Ernests And The Ideal Coach
Colourful Latvian into second week at Roland Garros
Latvian Ernests Gulbis, one of the ATP World Tour’s deep thinkers, is into the fourth round at Roland Garros after opponent Jo-Wilfried Tsonga retired during the first set of their third-round clash on Saturday. It’s been an unexpected fortnight for Gulbis, whose best run at a Grand Slam event, a semi-final finish, came in Paris in 2014.
The Latvian ended his partnership with coach Gunther Bresnik, who also works with Dominic Thiem, on the eve of Roland Garros and was just 4-10 coming into the event. He is now into the second week of a Grand Slam event for the first time in exactly two years.
“I’ve thought about [my coaching situation] a little bit before the tournament,” said Gulbis, who is looking for a coach who can focus on him exclusively. “I'm searching for not so much a tactical coach, but more of a technical coach, because I'm the kind of player who has problems maintaining his game and maintaining his shots clean.”
Gulbis, currently No. 80 in the Emirates ATP Rankings, cracked the Top 10 in June 2014. He has shown an ability to beat nearly anyone on any surface, as evidenced by his 16 career wins against Top-10 players and by his stunning upset of then-No. 1 Roger Federer on the clay of Rome in 2010. In his mind, rediscovering that level of play on a consistent basis requires doing the small things right on a daily basis. An attention to detail is what he looks for, above all, in a prospective coach.
“If I don't have a racquet in hand for a couple of days, I suddenly start to hit my forehand differently. So I need a coach to see those small changes.
“Tactically, I think my game is pretty uncomfortable for most of the guys, if I serve big and if I hit the ball big. So I think mostly I need to concentrate on my own technique and to make sure my own shots are clean.”
Because of those considerations, Gulbis’ ideal coach may not be a former No. 1 or a Grand Slam champion.
“To be honest, I don't necessarily think that a former player, no matter how good he is, is necessarily a good coach. I think that a good coach needs to have experience.

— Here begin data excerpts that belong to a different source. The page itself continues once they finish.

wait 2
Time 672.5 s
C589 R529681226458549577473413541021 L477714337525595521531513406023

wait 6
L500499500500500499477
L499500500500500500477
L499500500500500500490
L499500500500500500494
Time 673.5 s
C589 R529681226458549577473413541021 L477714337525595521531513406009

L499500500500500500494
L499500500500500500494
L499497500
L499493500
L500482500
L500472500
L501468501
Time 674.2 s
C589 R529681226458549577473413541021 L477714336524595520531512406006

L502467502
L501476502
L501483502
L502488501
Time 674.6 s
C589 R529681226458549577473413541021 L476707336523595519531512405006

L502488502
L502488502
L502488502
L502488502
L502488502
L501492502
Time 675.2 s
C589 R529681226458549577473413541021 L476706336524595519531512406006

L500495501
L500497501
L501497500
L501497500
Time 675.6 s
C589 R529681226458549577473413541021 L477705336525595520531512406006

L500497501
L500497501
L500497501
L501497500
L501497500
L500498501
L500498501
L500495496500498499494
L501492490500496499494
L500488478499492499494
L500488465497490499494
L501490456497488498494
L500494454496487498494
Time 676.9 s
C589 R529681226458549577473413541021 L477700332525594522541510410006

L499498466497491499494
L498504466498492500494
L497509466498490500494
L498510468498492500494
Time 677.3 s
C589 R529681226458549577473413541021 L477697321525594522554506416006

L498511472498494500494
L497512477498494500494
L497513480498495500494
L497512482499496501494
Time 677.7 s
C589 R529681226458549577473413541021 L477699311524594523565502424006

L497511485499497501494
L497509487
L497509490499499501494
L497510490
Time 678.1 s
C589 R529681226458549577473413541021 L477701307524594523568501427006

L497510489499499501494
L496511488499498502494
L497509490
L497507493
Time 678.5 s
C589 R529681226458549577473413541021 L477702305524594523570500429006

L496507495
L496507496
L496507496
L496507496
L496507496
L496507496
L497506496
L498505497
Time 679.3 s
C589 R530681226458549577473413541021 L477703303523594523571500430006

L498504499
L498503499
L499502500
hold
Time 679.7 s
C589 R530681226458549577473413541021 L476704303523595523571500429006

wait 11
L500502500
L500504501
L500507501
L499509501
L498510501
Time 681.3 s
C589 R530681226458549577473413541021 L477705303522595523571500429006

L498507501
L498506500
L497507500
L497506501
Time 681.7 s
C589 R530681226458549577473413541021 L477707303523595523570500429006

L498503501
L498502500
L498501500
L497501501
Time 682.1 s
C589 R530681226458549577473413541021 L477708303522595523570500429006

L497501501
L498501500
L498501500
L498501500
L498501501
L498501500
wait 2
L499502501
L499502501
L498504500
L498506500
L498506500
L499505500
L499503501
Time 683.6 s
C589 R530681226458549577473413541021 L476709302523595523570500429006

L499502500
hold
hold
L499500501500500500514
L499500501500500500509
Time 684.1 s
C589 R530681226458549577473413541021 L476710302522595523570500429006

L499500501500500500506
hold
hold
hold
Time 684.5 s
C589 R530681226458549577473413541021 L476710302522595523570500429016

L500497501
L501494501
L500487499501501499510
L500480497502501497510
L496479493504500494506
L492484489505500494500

“I like that Gunter had a lot of experience, especially in the technical side of the game, because he spent probably one of the most hours on court of all the coaches on tour. He taught kids, he taught right-handed players, left-handed players, serve and volley, baseliners, juniors, and older players. So his understanding of the game is very big. This is what I liked in his experience.
“If you take a former player, they always look at the game from their perspective. They understand what they did, but can’t always give you solutions for fixing your game. I think if one thing doesn't work, you have to have a backup plan. And not just one or two, but many of them. This is what I'm searching for in a coach.”
In the fourth round, Gulbis will face Belgium’s David Goffin, his occasional off-season training partner.
“In the practices I couldn't beat [Goffin] because the guy is like a wall. I think he likes playing against guys like me, who are hitting the wall,” Gulbis joked.
“But if I remember right, I beat him once in Acapulco or somewhere. I don't remember exactly where, but I think I'm capable of beating him.”
If Gulbis can overcome Goffin, he could face Thiem, and his former coach, in the quarter-finals.